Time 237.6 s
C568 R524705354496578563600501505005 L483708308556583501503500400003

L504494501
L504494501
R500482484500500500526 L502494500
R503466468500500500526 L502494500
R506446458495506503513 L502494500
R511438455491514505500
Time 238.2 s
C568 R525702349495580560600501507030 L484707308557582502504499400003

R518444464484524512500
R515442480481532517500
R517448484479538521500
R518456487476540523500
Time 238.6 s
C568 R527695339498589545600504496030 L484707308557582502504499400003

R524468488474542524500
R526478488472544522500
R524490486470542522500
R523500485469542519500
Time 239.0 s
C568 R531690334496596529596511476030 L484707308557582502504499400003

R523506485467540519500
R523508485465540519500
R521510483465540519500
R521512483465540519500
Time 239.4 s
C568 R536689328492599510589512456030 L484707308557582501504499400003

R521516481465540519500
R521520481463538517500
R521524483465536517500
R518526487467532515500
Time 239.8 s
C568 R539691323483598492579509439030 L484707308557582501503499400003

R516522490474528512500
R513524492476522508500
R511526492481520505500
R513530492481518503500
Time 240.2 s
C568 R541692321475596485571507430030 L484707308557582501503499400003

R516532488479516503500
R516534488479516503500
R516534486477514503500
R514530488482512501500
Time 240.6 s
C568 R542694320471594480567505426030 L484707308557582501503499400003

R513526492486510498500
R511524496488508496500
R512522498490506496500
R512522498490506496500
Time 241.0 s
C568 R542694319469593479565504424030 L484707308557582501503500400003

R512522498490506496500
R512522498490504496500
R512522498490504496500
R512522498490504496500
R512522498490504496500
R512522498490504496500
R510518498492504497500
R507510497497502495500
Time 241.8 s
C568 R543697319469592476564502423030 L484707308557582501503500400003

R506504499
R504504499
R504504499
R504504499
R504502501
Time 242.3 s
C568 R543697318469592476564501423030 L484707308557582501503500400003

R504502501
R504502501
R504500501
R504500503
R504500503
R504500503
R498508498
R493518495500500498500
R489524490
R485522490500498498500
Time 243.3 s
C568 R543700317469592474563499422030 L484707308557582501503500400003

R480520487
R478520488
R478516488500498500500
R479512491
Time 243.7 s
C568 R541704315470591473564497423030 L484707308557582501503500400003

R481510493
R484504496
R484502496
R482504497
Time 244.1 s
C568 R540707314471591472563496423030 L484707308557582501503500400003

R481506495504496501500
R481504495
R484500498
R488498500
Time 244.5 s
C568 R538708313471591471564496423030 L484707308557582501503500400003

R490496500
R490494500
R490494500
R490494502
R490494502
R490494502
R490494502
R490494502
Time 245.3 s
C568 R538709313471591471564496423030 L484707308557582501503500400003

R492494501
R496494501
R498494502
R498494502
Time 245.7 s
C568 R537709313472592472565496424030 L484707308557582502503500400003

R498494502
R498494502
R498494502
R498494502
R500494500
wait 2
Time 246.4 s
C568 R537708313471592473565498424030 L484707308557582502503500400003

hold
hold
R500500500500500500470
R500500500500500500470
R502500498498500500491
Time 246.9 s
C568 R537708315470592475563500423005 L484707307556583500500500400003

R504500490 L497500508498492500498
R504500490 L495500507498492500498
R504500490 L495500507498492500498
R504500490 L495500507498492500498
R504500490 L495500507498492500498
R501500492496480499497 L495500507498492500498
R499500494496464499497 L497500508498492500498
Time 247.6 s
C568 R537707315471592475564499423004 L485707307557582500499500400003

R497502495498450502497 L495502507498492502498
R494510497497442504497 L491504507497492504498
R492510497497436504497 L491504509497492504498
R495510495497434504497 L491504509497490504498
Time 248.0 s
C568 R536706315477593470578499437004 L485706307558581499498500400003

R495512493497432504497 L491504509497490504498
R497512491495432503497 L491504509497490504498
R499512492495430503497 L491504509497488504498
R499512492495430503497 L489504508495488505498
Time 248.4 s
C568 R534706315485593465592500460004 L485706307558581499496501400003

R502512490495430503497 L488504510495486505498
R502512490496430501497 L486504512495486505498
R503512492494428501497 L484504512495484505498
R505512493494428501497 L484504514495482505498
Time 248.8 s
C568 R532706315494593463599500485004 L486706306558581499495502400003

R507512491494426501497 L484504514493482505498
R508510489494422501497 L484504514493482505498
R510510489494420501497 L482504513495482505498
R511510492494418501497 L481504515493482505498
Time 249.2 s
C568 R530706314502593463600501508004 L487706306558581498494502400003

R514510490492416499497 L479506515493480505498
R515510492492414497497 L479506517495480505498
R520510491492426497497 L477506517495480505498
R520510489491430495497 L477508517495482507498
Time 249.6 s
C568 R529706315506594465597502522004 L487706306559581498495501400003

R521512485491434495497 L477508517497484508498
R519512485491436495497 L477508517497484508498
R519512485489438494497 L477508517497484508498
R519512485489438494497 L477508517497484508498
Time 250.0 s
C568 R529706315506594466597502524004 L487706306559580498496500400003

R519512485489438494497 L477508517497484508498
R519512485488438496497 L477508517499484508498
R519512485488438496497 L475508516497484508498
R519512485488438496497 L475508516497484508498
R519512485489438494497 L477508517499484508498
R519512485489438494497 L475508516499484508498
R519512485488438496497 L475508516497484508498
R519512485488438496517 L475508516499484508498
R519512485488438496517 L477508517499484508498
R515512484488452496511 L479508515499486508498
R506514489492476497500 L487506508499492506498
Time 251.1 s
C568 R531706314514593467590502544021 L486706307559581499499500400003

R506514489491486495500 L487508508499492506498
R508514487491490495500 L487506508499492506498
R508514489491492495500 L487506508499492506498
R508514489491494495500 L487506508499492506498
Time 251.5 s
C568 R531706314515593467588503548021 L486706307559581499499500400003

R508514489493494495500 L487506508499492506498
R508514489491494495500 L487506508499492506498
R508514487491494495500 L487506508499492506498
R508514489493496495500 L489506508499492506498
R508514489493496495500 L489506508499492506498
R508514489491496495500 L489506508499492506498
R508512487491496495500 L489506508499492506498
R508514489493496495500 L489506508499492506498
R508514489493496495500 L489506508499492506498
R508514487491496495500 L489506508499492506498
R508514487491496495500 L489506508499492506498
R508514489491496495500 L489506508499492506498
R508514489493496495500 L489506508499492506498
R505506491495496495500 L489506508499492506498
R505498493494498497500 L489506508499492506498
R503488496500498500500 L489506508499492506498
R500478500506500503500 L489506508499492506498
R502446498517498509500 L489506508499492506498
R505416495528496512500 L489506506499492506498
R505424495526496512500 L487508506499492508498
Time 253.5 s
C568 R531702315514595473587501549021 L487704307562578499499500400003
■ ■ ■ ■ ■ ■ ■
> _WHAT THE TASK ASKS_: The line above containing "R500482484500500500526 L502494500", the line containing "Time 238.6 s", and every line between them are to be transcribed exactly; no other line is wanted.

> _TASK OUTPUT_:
R500482484500500500526 L502494500
R503466468500500500526 L502494500
R506446458495506503513 L502494500
R511438455491514505500
Time 238.2 s
C568 R525702349495580560600501507030 L484707308557582502504499400003

R518444464484524512500
R515442480481532517500
R517448484479538521500
R518456487476540523500
Time 238.6 s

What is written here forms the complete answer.